Note this review request is for wolfssl 2.7.0. The latest version of wolfssl is 2.7.2. However, there appears to be a regression in version 2.7.2 which I have reported here: https://github.com/wolfSSL/wolfssl/issues/7827 If this issue is resolved before this review request is approved, I will generate new spec and srpms for the review process.
> License: GPLv2 Use SPDX license expression format A side note: Do you have tried to build wolssl with CMake build system since the upstream repo supports CMake, which CMake is a little better than configure script?
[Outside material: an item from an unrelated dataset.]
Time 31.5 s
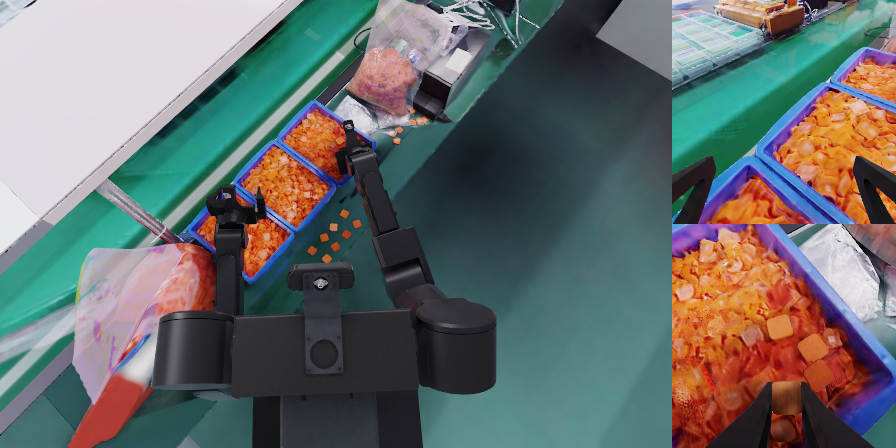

Ah right. Good catch. I'll change that to GPL-2.0-or-later based on the project LICENSING statement: https://github.com/wolfSSL/wolfssl/blob/master/LICENSING I very much prefer cmake, but you may have noticed cmake is still under development: https://github.com/wolfSSL/wolfssl/blob/master/INSTALL#L80 After skimming through past and present github issues, it seems they let it fall behind autotools. For example: https://github.com/wolfSSL/wolfssl/issues/6983 https://github.com/wolfSSL/wolfssl/issues/7425 Once the project makes a dedicated move to cmake, I will absolutely consider switching.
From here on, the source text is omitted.